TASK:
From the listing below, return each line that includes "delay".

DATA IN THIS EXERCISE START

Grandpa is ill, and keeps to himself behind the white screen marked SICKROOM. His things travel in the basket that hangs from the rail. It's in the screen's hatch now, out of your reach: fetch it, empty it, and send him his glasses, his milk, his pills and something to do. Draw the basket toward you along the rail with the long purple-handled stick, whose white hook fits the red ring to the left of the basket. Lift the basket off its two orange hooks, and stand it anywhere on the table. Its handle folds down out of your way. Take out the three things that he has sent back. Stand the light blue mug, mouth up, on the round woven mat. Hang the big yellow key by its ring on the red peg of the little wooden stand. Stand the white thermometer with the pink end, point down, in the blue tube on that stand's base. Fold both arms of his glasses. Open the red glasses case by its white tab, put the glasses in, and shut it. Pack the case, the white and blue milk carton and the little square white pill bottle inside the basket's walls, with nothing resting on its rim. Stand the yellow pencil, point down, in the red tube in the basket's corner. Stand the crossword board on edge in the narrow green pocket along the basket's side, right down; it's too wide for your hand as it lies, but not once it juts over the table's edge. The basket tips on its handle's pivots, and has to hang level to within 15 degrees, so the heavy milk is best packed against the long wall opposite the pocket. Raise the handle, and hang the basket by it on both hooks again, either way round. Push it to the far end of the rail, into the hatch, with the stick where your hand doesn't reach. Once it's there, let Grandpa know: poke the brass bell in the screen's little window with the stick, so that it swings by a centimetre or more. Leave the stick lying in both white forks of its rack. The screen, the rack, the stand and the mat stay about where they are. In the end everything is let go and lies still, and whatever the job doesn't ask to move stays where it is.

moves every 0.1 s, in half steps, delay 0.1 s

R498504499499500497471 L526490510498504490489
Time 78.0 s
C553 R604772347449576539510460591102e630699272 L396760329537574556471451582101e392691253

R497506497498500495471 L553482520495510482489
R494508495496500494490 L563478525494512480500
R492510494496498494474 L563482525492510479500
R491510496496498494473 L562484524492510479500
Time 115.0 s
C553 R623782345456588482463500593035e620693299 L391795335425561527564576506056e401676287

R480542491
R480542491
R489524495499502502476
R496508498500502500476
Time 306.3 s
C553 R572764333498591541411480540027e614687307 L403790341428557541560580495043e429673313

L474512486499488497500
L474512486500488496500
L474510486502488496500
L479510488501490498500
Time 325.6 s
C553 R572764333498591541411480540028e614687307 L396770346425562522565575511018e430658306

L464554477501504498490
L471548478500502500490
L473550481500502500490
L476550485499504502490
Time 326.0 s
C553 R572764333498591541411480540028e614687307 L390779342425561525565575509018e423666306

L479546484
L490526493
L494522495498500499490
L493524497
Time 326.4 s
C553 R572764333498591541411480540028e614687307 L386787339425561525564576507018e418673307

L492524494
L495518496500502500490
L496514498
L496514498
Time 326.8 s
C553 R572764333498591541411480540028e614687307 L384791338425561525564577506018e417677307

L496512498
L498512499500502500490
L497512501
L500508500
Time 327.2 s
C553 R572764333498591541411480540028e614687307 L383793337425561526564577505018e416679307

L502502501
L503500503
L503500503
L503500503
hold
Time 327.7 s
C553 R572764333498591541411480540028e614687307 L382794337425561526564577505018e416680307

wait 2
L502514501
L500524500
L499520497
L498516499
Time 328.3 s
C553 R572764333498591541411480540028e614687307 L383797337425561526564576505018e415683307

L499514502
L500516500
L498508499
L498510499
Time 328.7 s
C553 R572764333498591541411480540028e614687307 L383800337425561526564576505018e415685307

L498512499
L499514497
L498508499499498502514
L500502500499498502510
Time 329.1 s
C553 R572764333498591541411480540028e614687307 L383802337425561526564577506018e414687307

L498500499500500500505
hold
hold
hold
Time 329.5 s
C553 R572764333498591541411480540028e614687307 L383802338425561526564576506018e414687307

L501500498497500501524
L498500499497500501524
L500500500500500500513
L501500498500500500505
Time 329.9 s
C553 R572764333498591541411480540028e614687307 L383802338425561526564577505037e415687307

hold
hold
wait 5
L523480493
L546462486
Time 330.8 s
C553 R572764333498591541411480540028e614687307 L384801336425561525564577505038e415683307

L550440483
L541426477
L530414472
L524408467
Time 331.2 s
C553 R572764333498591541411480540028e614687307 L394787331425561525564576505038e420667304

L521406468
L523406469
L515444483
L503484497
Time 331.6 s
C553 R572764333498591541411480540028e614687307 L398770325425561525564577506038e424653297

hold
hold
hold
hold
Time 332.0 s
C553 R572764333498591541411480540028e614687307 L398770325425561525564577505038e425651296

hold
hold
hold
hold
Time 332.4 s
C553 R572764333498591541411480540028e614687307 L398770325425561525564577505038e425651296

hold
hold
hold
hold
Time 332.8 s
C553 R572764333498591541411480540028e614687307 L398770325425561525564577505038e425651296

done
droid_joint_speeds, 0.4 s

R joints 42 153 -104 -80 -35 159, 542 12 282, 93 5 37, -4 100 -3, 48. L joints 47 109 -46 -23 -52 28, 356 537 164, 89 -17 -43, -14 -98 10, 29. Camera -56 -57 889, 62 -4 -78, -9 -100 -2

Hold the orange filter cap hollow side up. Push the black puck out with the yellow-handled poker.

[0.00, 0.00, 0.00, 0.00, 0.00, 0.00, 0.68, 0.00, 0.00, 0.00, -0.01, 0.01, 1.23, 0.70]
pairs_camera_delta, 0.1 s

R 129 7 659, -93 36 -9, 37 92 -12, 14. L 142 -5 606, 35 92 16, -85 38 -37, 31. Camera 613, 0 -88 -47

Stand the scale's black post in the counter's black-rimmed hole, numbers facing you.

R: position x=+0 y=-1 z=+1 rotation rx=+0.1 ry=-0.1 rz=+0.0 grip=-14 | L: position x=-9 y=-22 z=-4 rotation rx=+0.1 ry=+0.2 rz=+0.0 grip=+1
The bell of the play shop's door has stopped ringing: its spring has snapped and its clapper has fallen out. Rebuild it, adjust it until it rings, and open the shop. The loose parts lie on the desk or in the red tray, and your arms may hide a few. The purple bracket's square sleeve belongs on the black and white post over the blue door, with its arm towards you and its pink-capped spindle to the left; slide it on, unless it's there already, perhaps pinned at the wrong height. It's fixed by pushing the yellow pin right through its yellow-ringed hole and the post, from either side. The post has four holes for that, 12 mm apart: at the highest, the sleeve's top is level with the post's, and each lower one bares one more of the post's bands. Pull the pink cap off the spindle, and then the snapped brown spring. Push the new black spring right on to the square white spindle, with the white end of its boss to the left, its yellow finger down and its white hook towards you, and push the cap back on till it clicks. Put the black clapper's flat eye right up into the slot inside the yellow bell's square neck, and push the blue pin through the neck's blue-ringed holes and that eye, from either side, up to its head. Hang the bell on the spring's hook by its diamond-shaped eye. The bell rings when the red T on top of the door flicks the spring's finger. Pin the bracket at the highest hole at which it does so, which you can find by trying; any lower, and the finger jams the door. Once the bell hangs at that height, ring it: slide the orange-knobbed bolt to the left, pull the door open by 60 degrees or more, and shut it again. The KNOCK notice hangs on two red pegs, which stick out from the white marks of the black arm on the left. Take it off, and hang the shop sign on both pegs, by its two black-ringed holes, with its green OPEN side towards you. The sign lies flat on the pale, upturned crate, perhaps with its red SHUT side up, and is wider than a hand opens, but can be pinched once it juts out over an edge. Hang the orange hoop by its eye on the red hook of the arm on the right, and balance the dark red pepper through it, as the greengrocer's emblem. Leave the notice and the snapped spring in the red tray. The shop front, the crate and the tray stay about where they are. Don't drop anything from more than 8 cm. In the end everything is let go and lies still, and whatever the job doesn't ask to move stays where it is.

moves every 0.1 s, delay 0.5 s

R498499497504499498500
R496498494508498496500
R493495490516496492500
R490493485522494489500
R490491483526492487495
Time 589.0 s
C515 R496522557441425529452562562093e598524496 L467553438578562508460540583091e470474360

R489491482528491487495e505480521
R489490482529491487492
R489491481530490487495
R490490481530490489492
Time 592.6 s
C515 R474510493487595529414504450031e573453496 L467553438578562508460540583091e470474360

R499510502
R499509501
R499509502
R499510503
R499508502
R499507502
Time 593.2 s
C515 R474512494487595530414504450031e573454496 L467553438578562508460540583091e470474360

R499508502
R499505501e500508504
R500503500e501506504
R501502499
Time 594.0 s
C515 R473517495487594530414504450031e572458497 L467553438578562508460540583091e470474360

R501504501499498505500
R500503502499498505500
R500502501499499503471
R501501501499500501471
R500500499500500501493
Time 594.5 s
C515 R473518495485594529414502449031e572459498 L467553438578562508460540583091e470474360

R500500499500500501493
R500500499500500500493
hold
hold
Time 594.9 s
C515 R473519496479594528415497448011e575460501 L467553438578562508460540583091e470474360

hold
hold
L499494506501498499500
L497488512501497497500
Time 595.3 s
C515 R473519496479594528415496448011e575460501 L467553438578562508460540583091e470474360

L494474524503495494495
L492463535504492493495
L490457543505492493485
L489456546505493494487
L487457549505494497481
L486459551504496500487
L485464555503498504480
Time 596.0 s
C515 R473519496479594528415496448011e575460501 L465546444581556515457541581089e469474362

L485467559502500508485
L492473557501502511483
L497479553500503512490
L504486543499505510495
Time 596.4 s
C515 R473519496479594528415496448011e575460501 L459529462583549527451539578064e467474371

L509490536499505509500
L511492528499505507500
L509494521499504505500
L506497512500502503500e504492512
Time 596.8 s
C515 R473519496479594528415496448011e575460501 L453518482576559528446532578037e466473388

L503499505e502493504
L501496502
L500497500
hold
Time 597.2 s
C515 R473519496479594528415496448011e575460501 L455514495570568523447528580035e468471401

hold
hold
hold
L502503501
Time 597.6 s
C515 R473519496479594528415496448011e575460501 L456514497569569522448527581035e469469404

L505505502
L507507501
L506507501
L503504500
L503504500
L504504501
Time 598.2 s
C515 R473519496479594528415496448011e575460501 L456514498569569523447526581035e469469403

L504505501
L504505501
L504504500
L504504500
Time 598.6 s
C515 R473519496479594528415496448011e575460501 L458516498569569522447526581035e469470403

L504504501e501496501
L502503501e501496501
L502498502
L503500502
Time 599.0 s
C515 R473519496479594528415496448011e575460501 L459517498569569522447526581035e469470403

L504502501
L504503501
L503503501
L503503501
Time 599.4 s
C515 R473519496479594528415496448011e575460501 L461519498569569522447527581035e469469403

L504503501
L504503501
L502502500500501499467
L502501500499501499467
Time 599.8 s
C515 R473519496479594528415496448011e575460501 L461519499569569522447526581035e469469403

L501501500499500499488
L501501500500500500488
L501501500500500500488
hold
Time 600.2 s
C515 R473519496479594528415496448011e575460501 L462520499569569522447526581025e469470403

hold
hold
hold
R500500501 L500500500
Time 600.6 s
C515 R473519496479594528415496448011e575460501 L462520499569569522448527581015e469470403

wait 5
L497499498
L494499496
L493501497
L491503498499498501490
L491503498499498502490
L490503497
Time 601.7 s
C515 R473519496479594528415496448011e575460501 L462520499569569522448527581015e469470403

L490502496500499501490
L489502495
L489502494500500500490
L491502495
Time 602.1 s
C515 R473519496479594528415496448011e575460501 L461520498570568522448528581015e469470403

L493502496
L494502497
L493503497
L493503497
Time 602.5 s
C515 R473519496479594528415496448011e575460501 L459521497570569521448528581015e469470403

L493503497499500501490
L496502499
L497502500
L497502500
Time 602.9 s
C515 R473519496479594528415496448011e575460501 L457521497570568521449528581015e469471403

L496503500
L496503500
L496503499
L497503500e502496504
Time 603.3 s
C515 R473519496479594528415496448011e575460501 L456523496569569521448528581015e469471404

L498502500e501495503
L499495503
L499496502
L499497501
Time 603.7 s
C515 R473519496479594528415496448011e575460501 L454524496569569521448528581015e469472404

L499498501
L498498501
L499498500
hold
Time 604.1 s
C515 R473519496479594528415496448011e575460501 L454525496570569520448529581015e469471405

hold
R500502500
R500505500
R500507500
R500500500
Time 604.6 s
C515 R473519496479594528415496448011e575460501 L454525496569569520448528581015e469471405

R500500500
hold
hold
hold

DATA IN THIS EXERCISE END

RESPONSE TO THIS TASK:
moves every 0.1 s, in half steps, delay 0.1 s
moves every 0.1 s, delay 0.5 s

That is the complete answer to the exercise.